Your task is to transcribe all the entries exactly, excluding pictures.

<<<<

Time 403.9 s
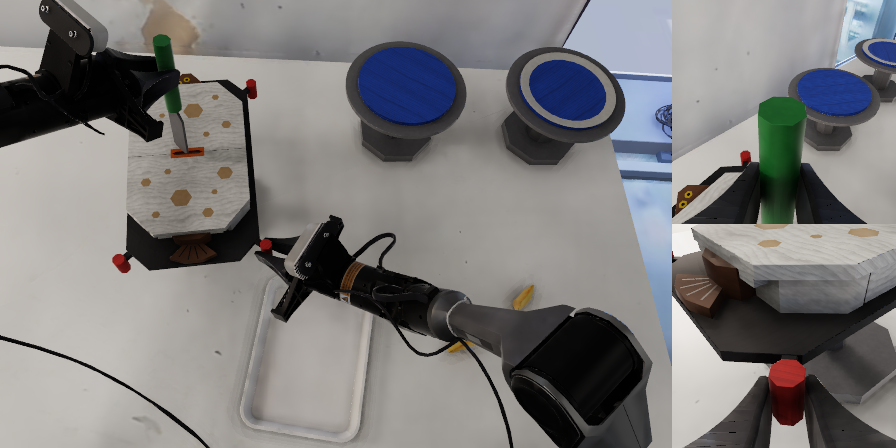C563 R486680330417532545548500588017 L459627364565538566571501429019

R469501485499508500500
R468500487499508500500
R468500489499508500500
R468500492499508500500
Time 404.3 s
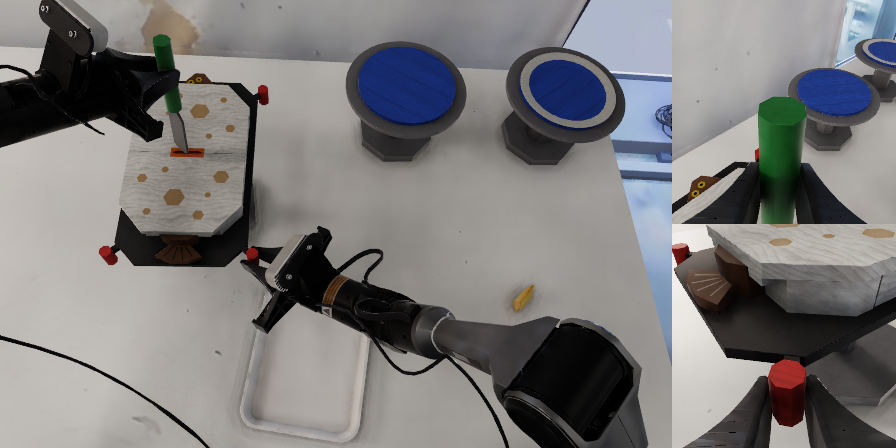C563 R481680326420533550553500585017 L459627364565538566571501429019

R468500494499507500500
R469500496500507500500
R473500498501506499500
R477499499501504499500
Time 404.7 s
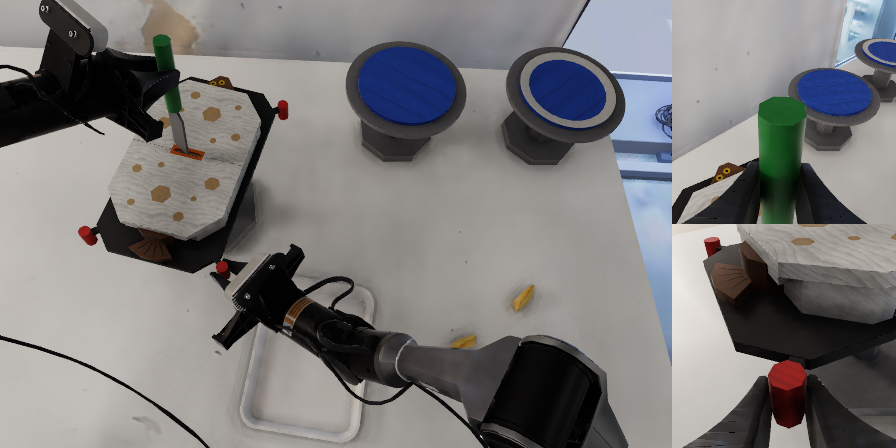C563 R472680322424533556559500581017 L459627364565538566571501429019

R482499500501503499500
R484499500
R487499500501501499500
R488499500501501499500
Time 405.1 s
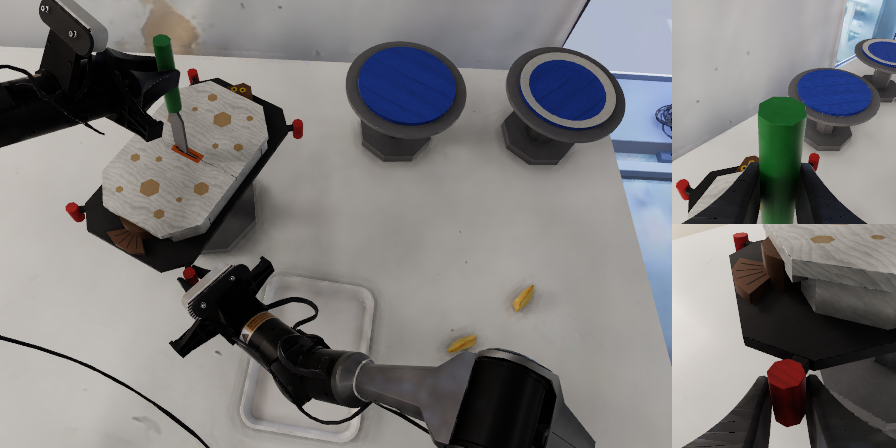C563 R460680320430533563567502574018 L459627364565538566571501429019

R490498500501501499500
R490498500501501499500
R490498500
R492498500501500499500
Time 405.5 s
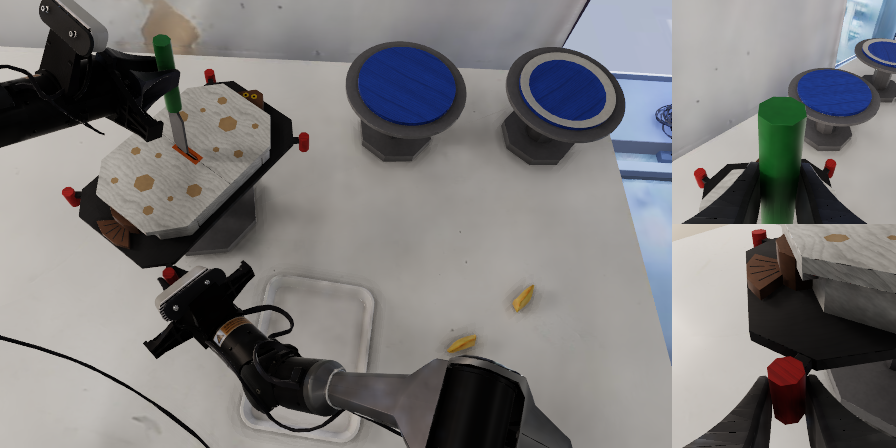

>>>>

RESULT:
Time 403.9 s
C563 R486680330417532545548500588017 L459627364565538566571501429019

R469501485499508500500
R468500487499508500500
R468500489499508500500
R468500492499508500500
Time 404.3 s
C563 R481680326420533550553500585017 L459627364565538566571501429019

R468500494499507500500
R469500496500507500500
R473500498501506499500
R477499499501504499500
Time 404.7 s
C563 R472680322424533556559500581017 L459627364565538566571501429019

R482499500501503499500
R484499500
R487499500501501499500
R488499500501501499500
Time 405.1 s
C563 R460680320430533563567502574018 L459627364565538566571501429019

R490498500501501499500
R490498500501501499500
R490498500
R492498500501500499500
Time 405.5 s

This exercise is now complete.